Keen to emphasise the power of the collective when it comes to the recognition that she and her Kingdom colleagues gained at the All Stars, this is also the case for Butler when she speaks about her Golden Glove award. Without the hard work of her understudy – Southern Gaels’ Mary Ellen Bolger – and goalkeeping coach Sean Dee, Butler doesn’t believe this particular award would have come her way.

“I suppose goalies probably don’t get recognition that much. It’s always nearly the scorers, so it’s obviously a lovely award to get. Myself and Mary Ellen (Bolger), we’d be very tight and Sean Dee did so much with us. I was nearly lucky to get the reward.

“Mary Ellen deserved the award too for all the work she put in. I was lucky to start, but at the end of the day we were so tit-for-tat and I was so lucky to get starting for the All-Ireland.”

While she was just 20 years of age when Kerry secured their first All-Ireland crown since 1993 in Croke Park back in August, this year actually represented Butler's fifth season on the Kingdom senior panel. Having previously been coached by the duo in the minor ranks of the county, Butler was handed a senior championship debut by joint-managers Declan Quill and Darragh Long against Cavan at St Brendan’s Park in Birr on November 1st, 2020.

She has had a memorable battle for Kerry’s goalkeeper slot with the aforementioned Bolger since then, but Butler was between the sticks for a host of big games over the past four years.

After donning the number one jersey when the Kingdom lost to Meath in a National Football League Division Two decider at Croke Park in 2021, she did likewise when her county went a step further against Armagh in the same competition at GAA HQ the following year.

Yet she was also the last line of defence when Kerry fell short against Meath and Dublin in the 2022 and 2023 All-Ireland senior championship deciders respectively. Considering the heartbreak she experienced in the previous two seasons, this year’s success was an understandably emotional one for Butler.

“I actually came in by pure luck. The two goalies unfortunately got injured and I was after playing minor with Darragh and Declan. They called me in, the season of 2020. We lost to Cork in Austin Stacks.

“This year, there was probably a minute left and the clock is kind of going down. Mary O’Connell was beside me. I remember embracing her and I would have played all the way up with Mary. To just say to each other ‘we finally did it’.

“All the hurt from the two years before was gone and Mary would be someone that we’d be very close. In terms of we’ve talked about the feeling of losing and how upset we were. Just to spend those final few moments on the pitch with her was fantastic and a memory I’ll have for life.”

As a marketing and management student at TUS Midwest, Butler often travels up and down from Kerry training with a number of other Limerick-based squad members – such as Bolger, Anna Galvin, Síofra O’Shea and Ciara McCarthy.

However, away from her studies she also has what she describes as probably ‘the best job in the country’ in Castlegregory – a place that is very close to her heart, as many in the Kingdom panel can attest to.
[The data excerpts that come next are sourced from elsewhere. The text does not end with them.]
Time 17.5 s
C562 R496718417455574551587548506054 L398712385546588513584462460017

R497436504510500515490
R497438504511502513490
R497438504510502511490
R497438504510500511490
“I’d nearly get a slagging in with Kerry about how much I talk about Castlegregory. It’s just such a lovely community to be a part of. I probably have the best job in the country. I work in my local bar in Castlegregory, Fitzgerald’s,” Butler added.

“God, I’d say I’ve never worked a bank holiday! The boss would be giving out to me, he says ‘when you finish this football, you’re definitely working every bank holiday for the foreseeable!’ They’re so accommodating and I can’t speak highly enough of them. They probably have the best pizza in Castlegregory, and even in Kerry.

“Obviously I’m a waitress, so when I go into work after games, it doesn’t matter if it’s a boy or a girl. They’d be always asking about the games, no matter what age from young up to the 60 year olds. The interest they have in the game since I started playing is unreal.”